Из очерка Бориса Зайцева «Максим Горький. К юбилею», 1932 год:
«В 1920 году, при другой встрече, Горький говорил мне:
— Дело, знае-те ли, простое. Коммунистов гор-сточка. А крестьян, как вам известно, мил-лионы… Миллионы! Всё предрешено. Это… непременно так будет. В мире не жить. Кого больше, те и вырежут. Пред-решено. Коммунистов вырежут.
В 1921 году наступил летом голод — один из самых ужасающих в России. На Волге, в Крыму ели детей… все это на нашей памяти. Летом создался в Москве Общественный Комитет Помощи — знаменитый Помгол — под председательством Каменева. Это — детище Горького. Он убеждал Прокоповича и Кускову, он втравил и других в это дело сотрудничества с властью в грозную для народа минуту. Сам был где-то за сценой. Вроде маклера и зазывателя. Но в комитет не являлся, и когда всех нас арестовали, Горького не было с нами. Мы сидели в Чеке — вдохновитель, быть может, «спекулировал» в Петербурге или развлекался в Москве.
Все-таки, по сведениям нашим, эту историю он пережил не совсем легко. Еще горше оказалось дело с проф. Тихвинским в Петербурге, на всякий случай расстрелянным.
Горький расстроился окончательно и уехал за границу. Начались годы размолвки с советской властью, годы в Берлине, Сорренто, журнал «Беседа». Тут, по-видимому, и возникла cepьезная, сложная, с «переменным успехом» обработка его и вновь приручение. В Берлине дружил он с Алексеем Толстым, только что перешедшим в «Накануне» и еще красневшим перед старыми друзьями. С Горьким сближало Толстого чувство изгнанности из порядочного круга. А круг темных личностей так же плотно обступал обоих, как и полагается. В ресторанах у Ферстера и других стыд топить не так трудно.

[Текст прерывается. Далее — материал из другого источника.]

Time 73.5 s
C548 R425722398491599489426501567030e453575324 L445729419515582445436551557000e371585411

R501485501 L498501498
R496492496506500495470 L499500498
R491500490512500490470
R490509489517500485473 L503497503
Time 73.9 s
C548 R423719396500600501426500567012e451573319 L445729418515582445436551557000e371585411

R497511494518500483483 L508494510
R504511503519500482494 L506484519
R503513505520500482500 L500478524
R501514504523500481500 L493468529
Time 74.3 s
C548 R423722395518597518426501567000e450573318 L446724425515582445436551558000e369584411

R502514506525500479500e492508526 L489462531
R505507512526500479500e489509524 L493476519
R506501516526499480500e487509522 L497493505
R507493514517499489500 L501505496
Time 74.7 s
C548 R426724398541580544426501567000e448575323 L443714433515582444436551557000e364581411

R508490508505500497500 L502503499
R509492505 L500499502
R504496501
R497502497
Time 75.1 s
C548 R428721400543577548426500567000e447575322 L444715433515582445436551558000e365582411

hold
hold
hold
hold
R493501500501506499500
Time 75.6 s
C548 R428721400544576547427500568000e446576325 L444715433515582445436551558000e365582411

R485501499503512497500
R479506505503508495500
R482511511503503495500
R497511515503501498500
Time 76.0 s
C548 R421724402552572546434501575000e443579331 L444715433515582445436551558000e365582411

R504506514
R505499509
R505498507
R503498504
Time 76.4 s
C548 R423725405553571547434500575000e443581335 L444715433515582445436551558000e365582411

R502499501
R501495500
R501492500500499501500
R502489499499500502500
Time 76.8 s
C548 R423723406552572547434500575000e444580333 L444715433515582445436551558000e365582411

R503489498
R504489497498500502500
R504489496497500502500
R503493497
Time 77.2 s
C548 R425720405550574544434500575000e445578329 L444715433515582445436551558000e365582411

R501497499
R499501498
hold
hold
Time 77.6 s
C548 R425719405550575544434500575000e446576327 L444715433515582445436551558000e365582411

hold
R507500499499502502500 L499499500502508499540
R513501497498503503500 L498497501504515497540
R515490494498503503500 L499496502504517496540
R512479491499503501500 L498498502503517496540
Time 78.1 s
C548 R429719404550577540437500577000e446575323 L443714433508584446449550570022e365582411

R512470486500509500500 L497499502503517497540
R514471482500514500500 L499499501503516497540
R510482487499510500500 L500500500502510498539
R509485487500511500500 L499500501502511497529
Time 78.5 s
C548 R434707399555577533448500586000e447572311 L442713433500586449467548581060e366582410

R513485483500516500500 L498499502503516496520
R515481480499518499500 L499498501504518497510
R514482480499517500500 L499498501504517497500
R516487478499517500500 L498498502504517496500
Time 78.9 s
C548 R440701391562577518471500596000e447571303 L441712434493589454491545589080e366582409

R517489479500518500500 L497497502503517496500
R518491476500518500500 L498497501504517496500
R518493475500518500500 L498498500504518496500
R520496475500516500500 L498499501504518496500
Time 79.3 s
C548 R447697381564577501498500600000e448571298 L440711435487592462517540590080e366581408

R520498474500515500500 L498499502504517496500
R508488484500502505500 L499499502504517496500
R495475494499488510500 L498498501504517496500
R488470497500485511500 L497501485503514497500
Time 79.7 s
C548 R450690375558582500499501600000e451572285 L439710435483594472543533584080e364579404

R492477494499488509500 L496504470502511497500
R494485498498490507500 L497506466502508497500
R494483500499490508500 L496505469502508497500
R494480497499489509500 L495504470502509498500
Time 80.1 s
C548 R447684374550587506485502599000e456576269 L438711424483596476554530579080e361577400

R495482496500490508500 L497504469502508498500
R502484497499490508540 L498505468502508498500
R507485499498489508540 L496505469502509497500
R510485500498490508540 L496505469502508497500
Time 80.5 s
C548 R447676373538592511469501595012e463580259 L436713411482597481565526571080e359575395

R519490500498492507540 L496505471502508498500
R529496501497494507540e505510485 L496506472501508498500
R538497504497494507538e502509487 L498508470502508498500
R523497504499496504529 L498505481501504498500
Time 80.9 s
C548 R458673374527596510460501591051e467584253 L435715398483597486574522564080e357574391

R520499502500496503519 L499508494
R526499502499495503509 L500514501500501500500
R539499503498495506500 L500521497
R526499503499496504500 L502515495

К 26-му году положение выяснилось. Толстой давно был в Петербурге, халтурничал, денежно преуспевал. Горький тоже окончательно перешел к «ним». Вот что писал он о внезапной смерти одного из величайших русских палачей, Феликса Дзержинского: «Совершенно ошеломлен кончиной Феликса Эдмундовича. Впервые его видел в 9-10 годах и уже тогда сразу же он вызвал у меня незабываемое впечатление душевной чистоты и твердости. В 18–21 годах я узнал его довольно близко, несколько раз беседовал с ним на щекотливую тему, часто обременял различными хлопотами, благодаря его душевной чуткости и справедливости было сделано много хорошего. Он заставил меня и любить и уважать себя. И мне так понятно трагическое письмо Екат. Павловны [Пешковой], которая пишет мне о нем:
«Нет больше прекрасного человека, бесконечно дорогого каждому, кто знал его»».